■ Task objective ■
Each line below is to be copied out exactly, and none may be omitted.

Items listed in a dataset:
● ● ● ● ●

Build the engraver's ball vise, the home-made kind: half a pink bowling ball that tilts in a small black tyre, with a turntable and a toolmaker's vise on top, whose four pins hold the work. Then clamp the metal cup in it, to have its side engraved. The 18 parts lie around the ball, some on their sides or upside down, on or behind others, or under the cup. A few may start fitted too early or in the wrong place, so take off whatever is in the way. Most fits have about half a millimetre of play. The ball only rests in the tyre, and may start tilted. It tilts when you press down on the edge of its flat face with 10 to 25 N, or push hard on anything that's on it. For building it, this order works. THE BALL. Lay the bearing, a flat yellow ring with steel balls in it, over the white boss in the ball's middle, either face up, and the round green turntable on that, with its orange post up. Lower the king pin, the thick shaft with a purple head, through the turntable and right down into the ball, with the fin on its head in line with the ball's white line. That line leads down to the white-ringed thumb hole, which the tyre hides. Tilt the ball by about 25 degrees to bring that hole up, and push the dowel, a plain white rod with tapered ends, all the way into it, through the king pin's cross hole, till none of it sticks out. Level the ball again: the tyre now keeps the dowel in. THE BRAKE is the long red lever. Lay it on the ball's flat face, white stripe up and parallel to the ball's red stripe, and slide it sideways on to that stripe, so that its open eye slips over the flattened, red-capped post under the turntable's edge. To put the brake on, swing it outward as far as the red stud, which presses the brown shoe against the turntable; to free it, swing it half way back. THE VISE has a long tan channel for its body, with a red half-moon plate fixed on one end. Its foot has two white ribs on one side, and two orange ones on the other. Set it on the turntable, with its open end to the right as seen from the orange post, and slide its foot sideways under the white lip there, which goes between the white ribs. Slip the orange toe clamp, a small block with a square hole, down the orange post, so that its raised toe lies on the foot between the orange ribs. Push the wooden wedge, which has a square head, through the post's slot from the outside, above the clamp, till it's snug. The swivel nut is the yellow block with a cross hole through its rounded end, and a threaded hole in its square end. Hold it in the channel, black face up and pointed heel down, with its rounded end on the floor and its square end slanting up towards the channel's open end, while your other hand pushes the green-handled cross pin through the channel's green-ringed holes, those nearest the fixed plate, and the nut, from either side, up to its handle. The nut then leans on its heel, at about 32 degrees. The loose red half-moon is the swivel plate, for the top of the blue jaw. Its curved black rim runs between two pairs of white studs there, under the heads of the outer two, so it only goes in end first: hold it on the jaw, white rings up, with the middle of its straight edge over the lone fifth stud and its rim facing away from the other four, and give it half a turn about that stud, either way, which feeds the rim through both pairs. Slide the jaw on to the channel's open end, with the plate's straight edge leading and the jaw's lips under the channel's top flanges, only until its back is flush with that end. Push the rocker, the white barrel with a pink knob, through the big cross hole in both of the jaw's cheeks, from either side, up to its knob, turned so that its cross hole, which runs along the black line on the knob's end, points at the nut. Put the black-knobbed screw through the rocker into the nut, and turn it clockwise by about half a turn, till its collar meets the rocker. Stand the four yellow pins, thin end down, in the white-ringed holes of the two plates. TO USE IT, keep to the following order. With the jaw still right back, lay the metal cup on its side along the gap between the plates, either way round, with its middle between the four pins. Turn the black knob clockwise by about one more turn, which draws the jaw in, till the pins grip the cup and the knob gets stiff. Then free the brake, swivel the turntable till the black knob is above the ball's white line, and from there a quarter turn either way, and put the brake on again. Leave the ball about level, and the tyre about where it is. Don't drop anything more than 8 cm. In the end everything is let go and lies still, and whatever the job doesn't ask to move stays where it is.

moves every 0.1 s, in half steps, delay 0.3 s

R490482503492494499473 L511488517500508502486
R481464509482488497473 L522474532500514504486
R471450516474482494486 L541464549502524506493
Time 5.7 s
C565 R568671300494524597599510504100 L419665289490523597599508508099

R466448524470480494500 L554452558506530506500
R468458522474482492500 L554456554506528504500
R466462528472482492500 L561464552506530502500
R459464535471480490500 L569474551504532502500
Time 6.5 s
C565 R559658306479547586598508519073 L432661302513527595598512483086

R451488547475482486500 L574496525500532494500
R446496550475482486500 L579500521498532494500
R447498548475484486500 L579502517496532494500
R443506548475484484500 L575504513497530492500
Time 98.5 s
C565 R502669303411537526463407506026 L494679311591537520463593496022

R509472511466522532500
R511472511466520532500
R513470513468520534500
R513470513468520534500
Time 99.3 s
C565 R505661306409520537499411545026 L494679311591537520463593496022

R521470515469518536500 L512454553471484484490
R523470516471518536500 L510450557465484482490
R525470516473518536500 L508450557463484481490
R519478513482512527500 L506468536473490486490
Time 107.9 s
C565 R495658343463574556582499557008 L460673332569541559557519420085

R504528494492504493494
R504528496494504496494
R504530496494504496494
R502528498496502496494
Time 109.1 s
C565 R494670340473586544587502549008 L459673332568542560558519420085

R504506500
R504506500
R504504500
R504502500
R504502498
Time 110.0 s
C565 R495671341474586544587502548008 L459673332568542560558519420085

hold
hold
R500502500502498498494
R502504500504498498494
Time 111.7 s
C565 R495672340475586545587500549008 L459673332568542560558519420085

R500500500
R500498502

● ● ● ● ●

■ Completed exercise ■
Build the engraver's ball vise, the home-made kind: half a pink bowling ball that tilts in a small black tyre, with a turntable and a toolmaker's vise on top, whose four pins hold the work. Then clamp the metal cup in it, to have its side engraved. The 18 parts lie around the ball, some on their sides or upside down, on or behind others, or under the cup. A few may start fitted too early or in the wrong place, so take off whatever is in the way. Most fits have about half a millimetre of play. The ball only rests in the tyre, and may start tilted. It tilts when you press down on the edge of its flat face with 10 to 25 N, or push hard on anything that's on it. For building it, this order works. THE BALL. Lay the bearing, a flat yellow ring with steel balls in it, over the white boss in the ball's middle, either face up, and the round green turntable on that, with its orange post up. Lower the king pin, the thick shaft with a purple head, through the turntable and right down into the ball, with the fin on its head in line with the ball's white line. That line leads down to the white-ringed thumb hole, which the tyre hides. Tilt the ball by about 25 degrees to bring that hole up, and push the dowel, a plain white rod with tapered ends, all the way into it, through the king pin's cross hole, till none of it sticks out. Level the ball again: the tyre now keeps the dowel in. THE BRAKE is the long red lever. Lay it on the ball's flat face, white stripe up and parallel to the ball's red stripe, and slide it sideways on to that stripe, so that its open eye slips over the flattened, red-capped post under the turntable's edge. To put the brake on, swing it outward as far as the red stud, which presses the brown shoe against the turntable; to free it, swing it half way back. THE VISE has a long tan channel for its body, with a red half-moon plate fixed on one end. Its foot has two white ribs on one side, and two orange ones on the other. Set it on the turntable, with its open end to the right as seen from the orange post, and slide its foot sideways under the white lip there, which goes between the white ribs. Slip the orange toe clamp, a small block with a square hole, down the orange post, so that its raised toe lies on the foot between the orange ribs. Push the wooden wedge, which has a square head, through the post's slot from the outside, above the clamp, till it's snug. The swivel nut is the yellow block with a cross hole through its rounded end, and a threaded hole in its square end. Hold it in the channel, black face up and pointed heel down, with its rounded end on the floor and its square end slanting up towards the channel's open end, while your other hand pushes the green-handled cross pin through the channel's green-ringed holes, those nearest the fixed plate, and the nut, from either side, up to its handle. The nut then leans on its heel, at about 32 degrees. The loose red half-moon is the swivel plate, for the top of the blue jaw. Its curved black rim runs between two pairs of white studs there, under the heads of the outer two, so it only goes in end first: hold it on the jaw, white rings up, with the middle of its straight edge over the lone fifth stud and its rim facing away from the other four, and give it half a turn about that stud, either way, which feeds the rim through both pairs. Slide the jaw on to the channel's open end, with the plate's straight edge leading and the jaw's lips under the channel's top flanges, only until its back is flush with that end. Push the rocker, the white barrel with a pink knob, through the big cross hole in both of the jaw's cheeks, from either side, up to its knob, turned so that its cross hole, which runs along the black line on the knob's end, points at the nut. Put the black-knobbed screw through the rocker into the nut, and turn it clockwise by about half a turn, till its collar meets the rocker. Stand the four yellow pins, thin end down, in the white-ringed holes of the two plates. TO USE IT, keep to the following order. With the jaw still right back, lay the metal cup on its side along the gap between the plates, either way round, with its middle between the four pins. Turn the black knob clockwise by about one more turn, which draws the jaw in, till the pins grip the cup and the knob gets stiff. Then free the brake, swivel the turntable till the black knob is above the ball's white line, and from there a quarter turn either way, and put the brake on again. Leave the ball about level, and the tyre about where it is. Don't drop anything more than 8 cm. In the end everything is let go and lies still, and whatever the job doesn't ask to move stays where it is.

moves every 0.1 s, in half steps, delay 0.3 s

R490482503492494499473 L511488517500508502486
R481464509482488497473 L522474532500514504486
R471450516474482494486 L541464549502524506493
Time 5.7 s
C565 R568671300494524597599510504100 L419665289490523597599508508099

R466448524470480494500 L554452558506530506500
R468458522474482492500 L554456554506528504500
R466462528472482492500 L561464552506530502500
R459464535471480490500 L569474551504532502500
Time 6.5 s
C565 R559658306479547586598508519073 L432661302513527595598512483086

R451488547475482486500 L574496525500532494500
R446496550475482486500 L579500521498532494500
R447498548475484486500 L579502517496532494500
R443506548475484484500 L575504513497530492500
Time 98.5 s
C565 R502669303411537526463407506026 L494679311591537520463593496022

R509472511466522532500
R511472511466520532500
R513470513468520534500
R513470513468520534500
Time 99.3 s
C565 R505661306409520537499411545026 L494679311591537520463593496022

R521470515469518536500 L512454553471484484490
R523470516471518536500 L510450557465484482490
R525470516473518536500 L508450557463484481490
R519478513482512527500 L506468536473490486490
Time 107.9 s
C565 R495658343463574556582499557008 L460673332569541559557519420085

R504528494492504493494
R504528496494504496494
R504530496494504496494
R502528498496502496494
Time 109.1 s
C565 R494670340473586544587502549008 L459673332568542560558519420085

R504506500
R504506500
R504504500
R504502500
R504502498
Time 110.0 s
C565 R495671341474586544587502548008 L459673332568542560558519420085

hold
hold
R500502500502498498494
R502504500504498498494
Time 111.7 s
C565 R495672340475586545587500549008 L459673332568542560558519420085

R500500500
R500498502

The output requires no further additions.